The Buddhist wake ceremony called Tsuya takes place once the body is returned to the home. Okiyome, the funeral meal, takes place after the burial and the family is expected to provide enough food for all guests who wish to attend, even if it is an entire village. Even if it drives them into debt and further despair. Silver and black envelopes of condolence money are given to the mourning family who, in return, gives a small gift to each visitor. Often, the family pays to have a new Buddhist name given to the deceased relative with the belief that it will prevent the person from coming back from the dead if his or her name is called. Fish is forbidden at funerals and in most cases it is customary to have a monk lead the tsuya with prayers over the deceased’s ashes. The family separates the bones from the ashes and places them in one or more urns, starting with bones of the feet and ending with the skull.
Kotsuage, the bone picking ritual. Credit: Deep Japan
Shukatsu is a term for the hordes of business people racing to jobs, but is increasingly used more as a slang term to prepare for death. Japan is considered a dying society, with more deaths than births each recent year. Because of laws and limited space, Japanese culture is brimming with creativity and innovation for exciting burial options. Endex, Japan’s Funeral and Cemetery Show, is an annual convention that provides education, counseling, demonstrations, and wild entertainment in order to expand Japan’s comfort and awareness in death positivity, final arrangements, and the afterlife.
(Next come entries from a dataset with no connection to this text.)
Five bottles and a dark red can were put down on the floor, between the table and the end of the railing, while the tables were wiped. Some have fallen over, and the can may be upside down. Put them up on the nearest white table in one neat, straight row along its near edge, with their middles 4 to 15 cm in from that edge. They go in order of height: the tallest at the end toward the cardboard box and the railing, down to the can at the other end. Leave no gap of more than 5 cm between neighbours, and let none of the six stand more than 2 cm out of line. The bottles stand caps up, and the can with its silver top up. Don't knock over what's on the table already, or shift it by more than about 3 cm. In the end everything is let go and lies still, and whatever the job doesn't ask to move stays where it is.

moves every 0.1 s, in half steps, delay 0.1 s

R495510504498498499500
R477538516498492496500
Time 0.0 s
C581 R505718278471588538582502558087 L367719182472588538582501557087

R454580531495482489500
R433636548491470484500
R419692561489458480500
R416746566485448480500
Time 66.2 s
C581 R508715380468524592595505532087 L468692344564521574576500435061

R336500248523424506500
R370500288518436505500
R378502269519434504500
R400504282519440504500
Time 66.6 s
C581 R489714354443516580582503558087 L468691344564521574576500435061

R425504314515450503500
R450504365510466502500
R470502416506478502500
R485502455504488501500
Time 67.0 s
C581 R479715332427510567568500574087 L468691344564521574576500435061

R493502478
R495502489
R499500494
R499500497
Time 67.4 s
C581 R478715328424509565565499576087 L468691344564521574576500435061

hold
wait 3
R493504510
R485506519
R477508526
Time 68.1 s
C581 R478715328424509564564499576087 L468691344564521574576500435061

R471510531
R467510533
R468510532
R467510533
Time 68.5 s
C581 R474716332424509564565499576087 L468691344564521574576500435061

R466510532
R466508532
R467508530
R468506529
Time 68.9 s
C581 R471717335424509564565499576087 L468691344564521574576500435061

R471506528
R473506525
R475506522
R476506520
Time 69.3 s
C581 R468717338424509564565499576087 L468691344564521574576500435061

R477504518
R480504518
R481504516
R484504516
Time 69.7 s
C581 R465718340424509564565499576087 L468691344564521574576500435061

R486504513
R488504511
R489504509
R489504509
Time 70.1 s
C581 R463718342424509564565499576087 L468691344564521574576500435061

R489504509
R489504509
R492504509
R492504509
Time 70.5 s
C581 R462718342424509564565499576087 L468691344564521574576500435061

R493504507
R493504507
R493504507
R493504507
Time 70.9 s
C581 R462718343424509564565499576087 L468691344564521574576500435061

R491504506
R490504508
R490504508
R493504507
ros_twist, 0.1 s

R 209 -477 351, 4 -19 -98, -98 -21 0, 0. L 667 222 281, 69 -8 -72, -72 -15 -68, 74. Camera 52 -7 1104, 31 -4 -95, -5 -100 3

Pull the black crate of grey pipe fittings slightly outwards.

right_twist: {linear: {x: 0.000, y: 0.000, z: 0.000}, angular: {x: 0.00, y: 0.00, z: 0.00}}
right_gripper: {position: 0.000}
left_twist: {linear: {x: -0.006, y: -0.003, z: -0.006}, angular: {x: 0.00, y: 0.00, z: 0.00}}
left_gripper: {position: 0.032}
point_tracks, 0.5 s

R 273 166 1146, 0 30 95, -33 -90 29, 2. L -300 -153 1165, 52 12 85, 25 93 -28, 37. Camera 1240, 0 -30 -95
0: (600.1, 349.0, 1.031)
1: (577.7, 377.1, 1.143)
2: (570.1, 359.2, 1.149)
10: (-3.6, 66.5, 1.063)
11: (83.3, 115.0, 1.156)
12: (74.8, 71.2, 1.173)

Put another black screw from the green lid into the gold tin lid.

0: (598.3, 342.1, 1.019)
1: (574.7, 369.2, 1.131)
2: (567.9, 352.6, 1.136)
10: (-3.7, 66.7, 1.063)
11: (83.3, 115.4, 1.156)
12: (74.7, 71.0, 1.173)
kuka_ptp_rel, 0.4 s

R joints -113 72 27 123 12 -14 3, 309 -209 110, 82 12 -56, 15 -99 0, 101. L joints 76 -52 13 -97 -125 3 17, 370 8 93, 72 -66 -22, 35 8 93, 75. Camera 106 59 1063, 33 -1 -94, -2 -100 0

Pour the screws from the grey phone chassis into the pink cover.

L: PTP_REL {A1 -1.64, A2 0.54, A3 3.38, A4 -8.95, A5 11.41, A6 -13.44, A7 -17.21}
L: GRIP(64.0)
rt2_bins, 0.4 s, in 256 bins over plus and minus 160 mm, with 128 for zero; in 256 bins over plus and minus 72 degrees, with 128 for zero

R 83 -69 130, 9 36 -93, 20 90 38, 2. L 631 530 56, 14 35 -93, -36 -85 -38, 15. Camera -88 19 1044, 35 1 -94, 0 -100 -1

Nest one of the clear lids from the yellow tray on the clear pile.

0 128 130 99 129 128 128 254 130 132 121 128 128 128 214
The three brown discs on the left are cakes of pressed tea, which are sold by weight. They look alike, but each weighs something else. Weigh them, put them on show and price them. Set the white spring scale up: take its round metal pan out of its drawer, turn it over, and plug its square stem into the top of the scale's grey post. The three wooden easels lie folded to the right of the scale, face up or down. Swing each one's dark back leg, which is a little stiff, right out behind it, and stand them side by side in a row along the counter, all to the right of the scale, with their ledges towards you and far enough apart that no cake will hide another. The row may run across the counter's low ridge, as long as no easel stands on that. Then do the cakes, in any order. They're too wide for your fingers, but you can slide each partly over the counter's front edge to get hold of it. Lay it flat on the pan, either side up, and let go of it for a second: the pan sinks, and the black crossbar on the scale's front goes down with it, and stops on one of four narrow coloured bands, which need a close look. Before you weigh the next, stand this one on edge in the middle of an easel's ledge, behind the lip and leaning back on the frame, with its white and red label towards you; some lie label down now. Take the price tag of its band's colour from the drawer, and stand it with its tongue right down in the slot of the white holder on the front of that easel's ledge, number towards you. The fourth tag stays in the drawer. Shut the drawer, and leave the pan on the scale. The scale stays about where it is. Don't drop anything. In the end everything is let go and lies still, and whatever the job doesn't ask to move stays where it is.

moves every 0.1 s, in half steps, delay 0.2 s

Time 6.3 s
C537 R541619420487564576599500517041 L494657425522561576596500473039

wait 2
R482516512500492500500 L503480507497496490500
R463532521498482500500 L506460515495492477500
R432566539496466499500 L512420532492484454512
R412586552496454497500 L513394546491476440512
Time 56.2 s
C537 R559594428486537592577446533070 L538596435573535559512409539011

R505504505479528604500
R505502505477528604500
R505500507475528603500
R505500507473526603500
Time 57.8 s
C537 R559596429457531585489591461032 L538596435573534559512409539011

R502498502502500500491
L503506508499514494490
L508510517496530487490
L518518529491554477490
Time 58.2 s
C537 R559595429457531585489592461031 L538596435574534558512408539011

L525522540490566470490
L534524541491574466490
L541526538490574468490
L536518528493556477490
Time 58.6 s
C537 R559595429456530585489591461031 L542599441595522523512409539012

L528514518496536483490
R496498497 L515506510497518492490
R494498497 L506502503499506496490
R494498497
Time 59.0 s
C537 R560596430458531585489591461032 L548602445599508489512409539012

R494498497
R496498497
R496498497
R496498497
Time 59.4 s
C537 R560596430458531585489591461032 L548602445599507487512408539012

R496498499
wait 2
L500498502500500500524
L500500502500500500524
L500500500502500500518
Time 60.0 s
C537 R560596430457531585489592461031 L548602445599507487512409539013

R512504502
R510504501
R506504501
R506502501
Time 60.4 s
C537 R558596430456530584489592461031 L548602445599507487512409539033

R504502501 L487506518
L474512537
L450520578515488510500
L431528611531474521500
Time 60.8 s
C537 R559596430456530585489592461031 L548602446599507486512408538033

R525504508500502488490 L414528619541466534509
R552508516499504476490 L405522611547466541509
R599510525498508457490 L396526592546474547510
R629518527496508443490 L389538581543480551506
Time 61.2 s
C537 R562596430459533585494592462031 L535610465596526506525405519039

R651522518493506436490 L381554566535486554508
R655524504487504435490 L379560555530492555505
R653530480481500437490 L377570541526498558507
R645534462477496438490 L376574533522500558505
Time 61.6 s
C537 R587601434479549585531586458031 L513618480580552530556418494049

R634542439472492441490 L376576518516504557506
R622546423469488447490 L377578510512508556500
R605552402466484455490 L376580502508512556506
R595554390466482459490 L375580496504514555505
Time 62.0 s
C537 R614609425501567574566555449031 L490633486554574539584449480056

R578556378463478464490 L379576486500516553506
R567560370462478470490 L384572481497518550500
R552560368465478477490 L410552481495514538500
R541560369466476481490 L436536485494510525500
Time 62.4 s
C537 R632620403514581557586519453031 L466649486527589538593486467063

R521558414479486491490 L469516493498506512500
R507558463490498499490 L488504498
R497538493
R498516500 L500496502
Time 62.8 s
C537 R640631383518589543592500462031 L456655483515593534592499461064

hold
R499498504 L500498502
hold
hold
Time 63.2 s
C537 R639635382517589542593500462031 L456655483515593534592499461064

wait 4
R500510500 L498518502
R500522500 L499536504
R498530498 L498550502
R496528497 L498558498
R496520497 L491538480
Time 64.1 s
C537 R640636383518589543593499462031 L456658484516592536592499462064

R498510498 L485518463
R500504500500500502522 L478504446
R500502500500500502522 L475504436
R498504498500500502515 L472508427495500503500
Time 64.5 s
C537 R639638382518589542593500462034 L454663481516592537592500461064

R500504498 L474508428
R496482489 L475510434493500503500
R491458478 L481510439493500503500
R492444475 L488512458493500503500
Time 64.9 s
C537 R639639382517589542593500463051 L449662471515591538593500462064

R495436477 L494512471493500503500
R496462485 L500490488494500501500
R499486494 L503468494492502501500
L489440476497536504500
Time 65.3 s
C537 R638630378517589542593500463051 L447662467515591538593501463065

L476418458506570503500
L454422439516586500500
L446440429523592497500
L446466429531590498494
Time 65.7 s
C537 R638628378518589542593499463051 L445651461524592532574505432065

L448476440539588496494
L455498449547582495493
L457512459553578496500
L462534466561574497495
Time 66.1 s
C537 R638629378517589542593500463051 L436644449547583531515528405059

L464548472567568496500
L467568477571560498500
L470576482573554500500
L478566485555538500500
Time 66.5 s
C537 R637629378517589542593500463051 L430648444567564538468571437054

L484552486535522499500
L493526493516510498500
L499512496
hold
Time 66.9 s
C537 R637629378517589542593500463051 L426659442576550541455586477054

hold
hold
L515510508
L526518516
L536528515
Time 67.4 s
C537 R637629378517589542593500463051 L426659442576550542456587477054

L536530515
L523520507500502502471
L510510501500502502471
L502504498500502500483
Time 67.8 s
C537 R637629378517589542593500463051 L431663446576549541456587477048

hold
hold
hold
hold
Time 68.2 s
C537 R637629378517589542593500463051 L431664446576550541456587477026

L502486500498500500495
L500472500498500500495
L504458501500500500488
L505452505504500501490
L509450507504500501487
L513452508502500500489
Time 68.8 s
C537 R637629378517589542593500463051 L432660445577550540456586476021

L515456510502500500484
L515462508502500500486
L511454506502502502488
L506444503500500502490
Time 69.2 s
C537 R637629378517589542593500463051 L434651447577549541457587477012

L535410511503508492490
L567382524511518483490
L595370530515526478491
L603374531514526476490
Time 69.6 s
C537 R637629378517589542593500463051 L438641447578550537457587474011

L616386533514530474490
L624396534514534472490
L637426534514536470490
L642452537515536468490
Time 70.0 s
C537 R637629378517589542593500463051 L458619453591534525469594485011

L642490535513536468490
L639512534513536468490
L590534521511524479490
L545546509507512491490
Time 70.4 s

Endex Convention Schedule, credit: Endex.com
When I Die: Inside Japan’s Death Industry is a great intro to Japan’s growing culture of death positivity:
At the heart, Asian culture is based on respect and remembrance for lost loved ones. In the scriptures of the Theravada and Tirokudda Kanda, Buddhist concepts of offering food to hungry ghosts are offered to instruct the living in earning merit (aka karma). Each country has its own rituals that take place throughout the year but ancestor veneration is a part of daily life. In my current city we have a chapter of Death Cafe; a regular meet-up where people of all walks can discuss their fears, grief, death, final arrangements, and to seek help when needed. And they always serve cake.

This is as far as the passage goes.